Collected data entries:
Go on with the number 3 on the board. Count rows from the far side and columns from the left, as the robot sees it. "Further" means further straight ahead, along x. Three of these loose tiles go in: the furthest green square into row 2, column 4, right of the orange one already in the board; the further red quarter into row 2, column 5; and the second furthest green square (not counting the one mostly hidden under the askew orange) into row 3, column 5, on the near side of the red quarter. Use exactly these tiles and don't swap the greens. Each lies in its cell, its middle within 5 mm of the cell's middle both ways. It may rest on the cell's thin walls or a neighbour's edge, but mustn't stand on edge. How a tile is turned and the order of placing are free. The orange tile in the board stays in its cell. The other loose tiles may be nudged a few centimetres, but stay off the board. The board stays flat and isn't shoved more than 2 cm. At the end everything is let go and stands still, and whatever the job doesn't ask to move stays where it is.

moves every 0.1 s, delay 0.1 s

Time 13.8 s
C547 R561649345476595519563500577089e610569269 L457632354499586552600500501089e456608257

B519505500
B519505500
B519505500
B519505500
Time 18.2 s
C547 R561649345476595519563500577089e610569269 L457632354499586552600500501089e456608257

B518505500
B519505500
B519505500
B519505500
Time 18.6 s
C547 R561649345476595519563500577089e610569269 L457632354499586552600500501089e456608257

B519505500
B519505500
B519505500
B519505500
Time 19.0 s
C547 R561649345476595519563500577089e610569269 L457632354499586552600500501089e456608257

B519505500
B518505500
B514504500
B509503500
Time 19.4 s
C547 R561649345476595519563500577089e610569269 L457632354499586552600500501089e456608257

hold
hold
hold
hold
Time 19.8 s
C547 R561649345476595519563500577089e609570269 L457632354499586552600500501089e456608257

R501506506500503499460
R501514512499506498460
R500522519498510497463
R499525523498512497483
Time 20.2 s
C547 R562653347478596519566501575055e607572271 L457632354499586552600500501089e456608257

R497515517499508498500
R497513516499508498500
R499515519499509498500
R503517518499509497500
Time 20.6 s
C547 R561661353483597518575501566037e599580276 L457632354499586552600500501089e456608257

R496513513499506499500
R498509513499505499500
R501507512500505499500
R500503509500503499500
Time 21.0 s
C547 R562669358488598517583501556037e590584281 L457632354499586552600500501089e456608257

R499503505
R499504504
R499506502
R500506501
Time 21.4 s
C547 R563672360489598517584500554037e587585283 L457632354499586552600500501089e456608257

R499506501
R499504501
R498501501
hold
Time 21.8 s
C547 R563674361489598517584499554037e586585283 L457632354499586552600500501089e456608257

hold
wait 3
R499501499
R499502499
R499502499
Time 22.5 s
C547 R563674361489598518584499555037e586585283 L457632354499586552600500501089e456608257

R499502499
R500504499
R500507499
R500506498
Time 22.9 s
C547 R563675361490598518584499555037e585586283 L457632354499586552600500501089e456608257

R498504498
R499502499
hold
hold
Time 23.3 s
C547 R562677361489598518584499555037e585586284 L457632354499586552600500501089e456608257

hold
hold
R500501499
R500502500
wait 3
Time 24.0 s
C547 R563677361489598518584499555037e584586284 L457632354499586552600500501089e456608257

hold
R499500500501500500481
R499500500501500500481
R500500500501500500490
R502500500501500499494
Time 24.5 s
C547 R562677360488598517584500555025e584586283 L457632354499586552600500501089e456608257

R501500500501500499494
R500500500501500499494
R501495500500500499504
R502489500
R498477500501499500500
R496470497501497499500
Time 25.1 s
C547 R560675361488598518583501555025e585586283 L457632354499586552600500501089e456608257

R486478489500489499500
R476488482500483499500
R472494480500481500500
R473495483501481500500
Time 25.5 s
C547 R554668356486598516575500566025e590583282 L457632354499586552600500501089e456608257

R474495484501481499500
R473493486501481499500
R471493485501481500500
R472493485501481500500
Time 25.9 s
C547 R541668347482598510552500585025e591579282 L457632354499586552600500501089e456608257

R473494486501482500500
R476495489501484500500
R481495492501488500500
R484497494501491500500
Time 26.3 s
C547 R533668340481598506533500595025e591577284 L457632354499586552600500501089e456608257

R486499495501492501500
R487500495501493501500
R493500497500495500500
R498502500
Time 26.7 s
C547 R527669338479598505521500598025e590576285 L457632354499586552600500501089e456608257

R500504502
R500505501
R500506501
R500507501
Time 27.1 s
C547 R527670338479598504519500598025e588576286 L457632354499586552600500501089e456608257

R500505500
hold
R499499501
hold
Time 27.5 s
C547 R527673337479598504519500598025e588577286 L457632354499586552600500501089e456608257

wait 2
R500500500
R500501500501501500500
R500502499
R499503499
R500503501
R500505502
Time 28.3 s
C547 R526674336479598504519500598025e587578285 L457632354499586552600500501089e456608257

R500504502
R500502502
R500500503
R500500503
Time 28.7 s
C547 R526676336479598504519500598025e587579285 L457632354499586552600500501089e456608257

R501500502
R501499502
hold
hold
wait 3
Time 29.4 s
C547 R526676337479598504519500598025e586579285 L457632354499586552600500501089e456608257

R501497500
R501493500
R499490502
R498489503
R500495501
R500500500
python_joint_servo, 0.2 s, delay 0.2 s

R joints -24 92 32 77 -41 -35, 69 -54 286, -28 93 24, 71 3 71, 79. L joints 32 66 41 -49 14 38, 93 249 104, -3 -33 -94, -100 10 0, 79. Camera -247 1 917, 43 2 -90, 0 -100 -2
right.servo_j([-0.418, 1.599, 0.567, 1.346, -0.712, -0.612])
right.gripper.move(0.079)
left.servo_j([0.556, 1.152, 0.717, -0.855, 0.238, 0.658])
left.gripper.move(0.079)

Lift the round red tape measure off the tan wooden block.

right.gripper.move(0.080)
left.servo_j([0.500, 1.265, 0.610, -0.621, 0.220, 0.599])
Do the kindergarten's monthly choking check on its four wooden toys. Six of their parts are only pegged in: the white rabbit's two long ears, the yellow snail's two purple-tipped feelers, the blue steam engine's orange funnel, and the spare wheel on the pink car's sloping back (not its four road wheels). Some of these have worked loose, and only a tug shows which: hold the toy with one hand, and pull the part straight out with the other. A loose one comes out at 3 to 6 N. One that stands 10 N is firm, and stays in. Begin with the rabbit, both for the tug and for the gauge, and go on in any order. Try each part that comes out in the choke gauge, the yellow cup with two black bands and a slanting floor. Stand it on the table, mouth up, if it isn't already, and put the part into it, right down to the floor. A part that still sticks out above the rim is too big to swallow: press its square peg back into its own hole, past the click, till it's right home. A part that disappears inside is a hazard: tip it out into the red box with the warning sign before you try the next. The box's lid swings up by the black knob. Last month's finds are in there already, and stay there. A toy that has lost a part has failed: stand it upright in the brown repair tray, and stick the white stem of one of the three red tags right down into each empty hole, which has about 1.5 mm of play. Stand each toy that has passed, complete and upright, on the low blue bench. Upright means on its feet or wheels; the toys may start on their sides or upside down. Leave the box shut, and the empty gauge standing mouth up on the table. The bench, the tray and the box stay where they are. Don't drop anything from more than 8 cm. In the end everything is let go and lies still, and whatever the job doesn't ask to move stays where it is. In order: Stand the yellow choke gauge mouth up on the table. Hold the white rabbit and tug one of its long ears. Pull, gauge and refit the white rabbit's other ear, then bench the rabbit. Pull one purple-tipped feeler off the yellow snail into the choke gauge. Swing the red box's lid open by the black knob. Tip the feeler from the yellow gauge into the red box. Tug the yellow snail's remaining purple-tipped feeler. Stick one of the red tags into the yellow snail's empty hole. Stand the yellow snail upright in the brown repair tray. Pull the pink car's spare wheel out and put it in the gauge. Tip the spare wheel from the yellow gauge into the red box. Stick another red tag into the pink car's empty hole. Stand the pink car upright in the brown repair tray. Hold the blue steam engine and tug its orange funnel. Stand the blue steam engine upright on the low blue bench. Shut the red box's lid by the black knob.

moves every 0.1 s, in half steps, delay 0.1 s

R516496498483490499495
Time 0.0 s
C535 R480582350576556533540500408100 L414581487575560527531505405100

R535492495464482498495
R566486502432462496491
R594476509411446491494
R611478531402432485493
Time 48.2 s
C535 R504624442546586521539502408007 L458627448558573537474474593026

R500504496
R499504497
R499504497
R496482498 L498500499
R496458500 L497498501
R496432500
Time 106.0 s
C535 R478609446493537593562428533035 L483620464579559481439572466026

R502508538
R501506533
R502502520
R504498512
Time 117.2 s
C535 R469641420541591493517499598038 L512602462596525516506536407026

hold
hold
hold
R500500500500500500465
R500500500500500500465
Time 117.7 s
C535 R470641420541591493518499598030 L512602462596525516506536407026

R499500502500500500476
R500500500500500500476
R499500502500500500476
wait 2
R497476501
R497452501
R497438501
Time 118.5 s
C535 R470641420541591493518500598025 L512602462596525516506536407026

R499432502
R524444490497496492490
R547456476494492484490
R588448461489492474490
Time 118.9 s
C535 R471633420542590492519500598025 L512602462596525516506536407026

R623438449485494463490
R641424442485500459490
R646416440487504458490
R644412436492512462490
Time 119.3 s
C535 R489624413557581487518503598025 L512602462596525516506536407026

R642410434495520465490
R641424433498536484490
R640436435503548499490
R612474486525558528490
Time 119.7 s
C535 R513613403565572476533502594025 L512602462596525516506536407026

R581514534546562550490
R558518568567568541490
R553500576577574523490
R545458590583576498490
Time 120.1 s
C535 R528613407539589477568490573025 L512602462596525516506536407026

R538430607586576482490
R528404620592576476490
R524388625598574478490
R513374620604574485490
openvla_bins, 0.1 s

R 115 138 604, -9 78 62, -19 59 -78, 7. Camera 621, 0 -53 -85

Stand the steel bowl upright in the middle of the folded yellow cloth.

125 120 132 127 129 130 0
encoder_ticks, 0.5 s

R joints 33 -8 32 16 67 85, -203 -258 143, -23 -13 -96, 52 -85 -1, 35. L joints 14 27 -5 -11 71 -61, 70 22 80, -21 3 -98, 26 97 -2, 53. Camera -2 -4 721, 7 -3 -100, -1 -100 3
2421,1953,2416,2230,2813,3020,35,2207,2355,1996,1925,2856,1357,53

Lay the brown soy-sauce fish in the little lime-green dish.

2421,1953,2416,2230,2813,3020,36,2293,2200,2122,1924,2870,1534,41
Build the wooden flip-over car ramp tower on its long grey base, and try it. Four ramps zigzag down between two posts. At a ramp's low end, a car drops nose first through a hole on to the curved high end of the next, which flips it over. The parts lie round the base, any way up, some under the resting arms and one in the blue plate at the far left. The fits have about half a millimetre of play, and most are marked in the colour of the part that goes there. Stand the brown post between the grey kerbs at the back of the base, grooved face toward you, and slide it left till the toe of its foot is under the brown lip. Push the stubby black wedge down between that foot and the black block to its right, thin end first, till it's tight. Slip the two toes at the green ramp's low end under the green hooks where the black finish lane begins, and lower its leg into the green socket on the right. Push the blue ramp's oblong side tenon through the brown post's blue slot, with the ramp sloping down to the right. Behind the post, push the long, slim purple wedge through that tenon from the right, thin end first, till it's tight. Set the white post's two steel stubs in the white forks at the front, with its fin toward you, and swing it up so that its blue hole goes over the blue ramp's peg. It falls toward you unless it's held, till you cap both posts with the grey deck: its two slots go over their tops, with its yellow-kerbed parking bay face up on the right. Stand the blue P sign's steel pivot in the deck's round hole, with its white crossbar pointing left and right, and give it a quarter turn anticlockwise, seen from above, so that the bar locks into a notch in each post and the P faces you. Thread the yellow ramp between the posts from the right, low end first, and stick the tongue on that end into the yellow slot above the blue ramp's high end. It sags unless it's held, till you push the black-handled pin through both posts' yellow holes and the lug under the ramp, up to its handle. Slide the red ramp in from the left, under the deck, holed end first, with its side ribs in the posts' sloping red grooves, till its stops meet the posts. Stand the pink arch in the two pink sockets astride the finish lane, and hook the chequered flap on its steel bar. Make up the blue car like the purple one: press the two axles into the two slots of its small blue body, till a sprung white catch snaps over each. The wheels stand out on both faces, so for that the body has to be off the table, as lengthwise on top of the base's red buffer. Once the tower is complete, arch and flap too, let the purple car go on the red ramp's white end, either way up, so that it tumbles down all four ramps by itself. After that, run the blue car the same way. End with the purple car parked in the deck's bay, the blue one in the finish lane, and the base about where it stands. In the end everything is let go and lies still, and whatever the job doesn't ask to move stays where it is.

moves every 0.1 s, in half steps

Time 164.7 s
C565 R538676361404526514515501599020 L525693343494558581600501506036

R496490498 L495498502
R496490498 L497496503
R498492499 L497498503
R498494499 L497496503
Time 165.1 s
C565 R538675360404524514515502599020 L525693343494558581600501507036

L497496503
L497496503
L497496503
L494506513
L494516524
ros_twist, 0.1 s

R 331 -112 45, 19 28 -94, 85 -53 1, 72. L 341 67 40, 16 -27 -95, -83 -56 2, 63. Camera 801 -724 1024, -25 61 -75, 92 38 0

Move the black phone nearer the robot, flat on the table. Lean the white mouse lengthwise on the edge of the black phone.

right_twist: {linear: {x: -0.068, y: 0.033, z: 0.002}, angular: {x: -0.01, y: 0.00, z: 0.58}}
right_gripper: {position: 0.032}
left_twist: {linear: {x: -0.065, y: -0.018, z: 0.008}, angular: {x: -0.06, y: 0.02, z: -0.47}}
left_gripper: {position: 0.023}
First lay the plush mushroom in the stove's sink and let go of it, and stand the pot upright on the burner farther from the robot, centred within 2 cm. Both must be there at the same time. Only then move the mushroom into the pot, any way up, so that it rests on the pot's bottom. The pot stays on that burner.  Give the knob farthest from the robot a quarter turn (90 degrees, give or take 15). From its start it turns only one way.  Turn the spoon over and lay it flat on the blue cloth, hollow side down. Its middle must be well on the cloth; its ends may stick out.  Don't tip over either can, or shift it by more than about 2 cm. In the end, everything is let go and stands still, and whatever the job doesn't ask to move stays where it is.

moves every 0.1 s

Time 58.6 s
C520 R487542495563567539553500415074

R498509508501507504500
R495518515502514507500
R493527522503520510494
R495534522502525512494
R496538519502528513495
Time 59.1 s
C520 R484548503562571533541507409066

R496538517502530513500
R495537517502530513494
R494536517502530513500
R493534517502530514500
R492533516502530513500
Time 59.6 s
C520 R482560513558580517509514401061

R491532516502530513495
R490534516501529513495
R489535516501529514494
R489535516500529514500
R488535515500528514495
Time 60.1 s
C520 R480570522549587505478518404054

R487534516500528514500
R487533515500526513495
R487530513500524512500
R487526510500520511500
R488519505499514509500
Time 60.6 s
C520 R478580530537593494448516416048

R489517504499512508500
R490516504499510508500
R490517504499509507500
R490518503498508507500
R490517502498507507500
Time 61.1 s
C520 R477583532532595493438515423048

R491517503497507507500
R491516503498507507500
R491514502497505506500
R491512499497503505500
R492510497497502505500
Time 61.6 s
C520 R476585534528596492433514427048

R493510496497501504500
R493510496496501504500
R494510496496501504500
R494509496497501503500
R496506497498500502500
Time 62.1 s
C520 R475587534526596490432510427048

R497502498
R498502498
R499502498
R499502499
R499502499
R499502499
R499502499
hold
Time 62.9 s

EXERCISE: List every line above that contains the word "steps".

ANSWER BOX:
moves every 0.1 s, in half steps, delay 0.1 s
moves every 0.1 s, in half steps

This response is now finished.